Измученные, запыленные, закопченные порохом, едва движущиеся, добрались наконец солдатики, после 12-часового непрерывного боя, до Эгян-Батыр-Кала. Но физическая усталость искупалась тем радостным настроением, которое ощущает человек после боя, выйдя из него победителем, искупалась сознанием своего честного поведения, своего самопожертвования! Чудные минуты, наслаждение ни с чем не сравнимое!
Остававшийся в Эгян-Батыр-Кала гарнизон приготовил для своих товарищей еще заранее дрова, чтобы не пришлось им заниматься этой утомительной работой.
Весело затрещали костры, на которых варилось кушанье для проголодавшихся солдат. Некоторые в ожидании обеда чистили винтовки, другие поправляли обувь.
Повсюду велись оживленные разговоры по поводу только что оконченного дела, и имя Михаила Дмитриевича слышалось во всех устах. Часть саперов быстро выравнивала парапеты для орудий на случай ночного нападения. Отряд был расположен между виноградников, за глиняными стенками вышиной футов в пять.
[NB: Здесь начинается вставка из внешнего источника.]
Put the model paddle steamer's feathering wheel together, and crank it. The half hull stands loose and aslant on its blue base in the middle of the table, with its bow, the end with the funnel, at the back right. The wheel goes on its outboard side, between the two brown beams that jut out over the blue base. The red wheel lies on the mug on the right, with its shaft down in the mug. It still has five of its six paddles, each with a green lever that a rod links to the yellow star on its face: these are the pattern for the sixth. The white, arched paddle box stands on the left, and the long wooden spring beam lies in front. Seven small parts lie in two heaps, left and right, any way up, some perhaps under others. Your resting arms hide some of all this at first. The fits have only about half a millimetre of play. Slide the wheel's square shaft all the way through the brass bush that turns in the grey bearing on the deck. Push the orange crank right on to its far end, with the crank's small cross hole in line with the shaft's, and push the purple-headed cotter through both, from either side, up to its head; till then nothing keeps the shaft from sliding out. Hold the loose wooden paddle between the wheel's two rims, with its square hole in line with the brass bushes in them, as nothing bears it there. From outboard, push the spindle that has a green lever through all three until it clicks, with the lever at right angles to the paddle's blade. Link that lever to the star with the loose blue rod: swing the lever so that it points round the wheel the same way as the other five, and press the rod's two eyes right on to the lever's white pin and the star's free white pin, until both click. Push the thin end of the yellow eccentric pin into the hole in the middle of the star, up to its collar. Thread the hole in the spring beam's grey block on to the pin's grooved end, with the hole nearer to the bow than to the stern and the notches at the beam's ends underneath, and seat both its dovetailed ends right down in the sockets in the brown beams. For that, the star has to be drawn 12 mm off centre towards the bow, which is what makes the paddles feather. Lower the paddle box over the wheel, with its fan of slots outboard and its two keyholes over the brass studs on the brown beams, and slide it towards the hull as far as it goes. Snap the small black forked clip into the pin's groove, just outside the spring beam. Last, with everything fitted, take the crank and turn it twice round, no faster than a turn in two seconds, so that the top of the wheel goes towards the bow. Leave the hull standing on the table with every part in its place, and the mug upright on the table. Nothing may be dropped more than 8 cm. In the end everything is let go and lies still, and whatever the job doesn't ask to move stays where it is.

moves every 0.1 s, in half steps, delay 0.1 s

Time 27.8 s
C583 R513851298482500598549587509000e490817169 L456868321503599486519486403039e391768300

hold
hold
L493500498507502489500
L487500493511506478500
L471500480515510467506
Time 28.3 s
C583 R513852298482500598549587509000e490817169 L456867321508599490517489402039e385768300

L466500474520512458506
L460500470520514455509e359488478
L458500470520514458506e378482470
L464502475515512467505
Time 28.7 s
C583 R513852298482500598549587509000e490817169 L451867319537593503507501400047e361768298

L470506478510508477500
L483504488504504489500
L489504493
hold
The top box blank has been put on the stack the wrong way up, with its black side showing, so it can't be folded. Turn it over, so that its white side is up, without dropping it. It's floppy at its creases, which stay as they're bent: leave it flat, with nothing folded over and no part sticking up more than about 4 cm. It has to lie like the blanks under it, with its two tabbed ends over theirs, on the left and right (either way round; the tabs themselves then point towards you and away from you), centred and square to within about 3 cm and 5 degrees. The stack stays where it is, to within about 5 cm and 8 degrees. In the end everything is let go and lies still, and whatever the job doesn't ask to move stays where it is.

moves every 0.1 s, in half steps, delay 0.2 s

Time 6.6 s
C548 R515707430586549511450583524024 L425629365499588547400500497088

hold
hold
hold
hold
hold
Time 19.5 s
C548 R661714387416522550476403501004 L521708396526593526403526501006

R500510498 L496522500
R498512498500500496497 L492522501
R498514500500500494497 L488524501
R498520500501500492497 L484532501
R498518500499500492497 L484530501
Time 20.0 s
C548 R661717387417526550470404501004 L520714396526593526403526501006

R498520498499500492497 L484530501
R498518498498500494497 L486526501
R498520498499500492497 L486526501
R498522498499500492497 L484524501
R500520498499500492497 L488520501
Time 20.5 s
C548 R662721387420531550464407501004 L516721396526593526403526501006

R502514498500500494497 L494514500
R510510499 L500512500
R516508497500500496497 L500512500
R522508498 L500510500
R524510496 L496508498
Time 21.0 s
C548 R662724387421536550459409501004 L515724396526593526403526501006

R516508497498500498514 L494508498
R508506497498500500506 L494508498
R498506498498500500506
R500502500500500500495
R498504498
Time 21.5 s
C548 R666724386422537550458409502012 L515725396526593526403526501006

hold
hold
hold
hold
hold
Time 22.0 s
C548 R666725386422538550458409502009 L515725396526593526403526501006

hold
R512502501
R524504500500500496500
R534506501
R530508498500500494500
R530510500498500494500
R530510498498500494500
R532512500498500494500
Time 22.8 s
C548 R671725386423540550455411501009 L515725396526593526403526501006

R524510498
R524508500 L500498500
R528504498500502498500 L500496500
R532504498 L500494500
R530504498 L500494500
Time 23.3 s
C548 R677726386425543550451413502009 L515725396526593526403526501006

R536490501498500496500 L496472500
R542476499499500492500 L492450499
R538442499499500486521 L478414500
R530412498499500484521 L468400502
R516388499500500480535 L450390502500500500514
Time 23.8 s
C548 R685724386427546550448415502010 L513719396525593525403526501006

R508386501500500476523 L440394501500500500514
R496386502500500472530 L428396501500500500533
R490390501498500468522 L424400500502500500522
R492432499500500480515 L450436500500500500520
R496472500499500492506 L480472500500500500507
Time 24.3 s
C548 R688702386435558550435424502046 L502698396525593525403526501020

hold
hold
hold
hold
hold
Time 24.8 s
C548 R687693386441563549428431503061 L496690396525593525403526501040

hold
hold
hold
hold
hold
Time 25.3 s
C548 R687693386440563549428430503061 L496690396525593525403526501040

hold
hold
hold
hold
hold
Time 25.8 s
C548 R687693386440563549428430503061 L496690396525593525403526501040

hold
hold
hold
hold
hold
В стенках были прорезаны для орудий амбразуры, пехота же могла стрелять через банкет.
Текинцы, таким образом, для нас же создали укрепление, которое и помогло, как увидит дальше читатель, выдержать страшно неравный ночной бой.
Начинало уже смеркаться, когда были закончены работы и генерал пошел их осмотреть с начальником штаба.
— Теперь девятый час, — обратился он к капитану артиллерии Петру Васильевичу Полковникову, — два часа будут текинцы ужинать, два часа совещаться, да около двух часов времени нужно им добраться сюда от Геок-Тепе; так приблизительно в третьем часу ночи сделают они на нас нападение, не забудьте же зарядить орудия на ночь картечью!
Покойный генерал удивительно знал обычаи всех этих «халатников». Он не ошибся и тут!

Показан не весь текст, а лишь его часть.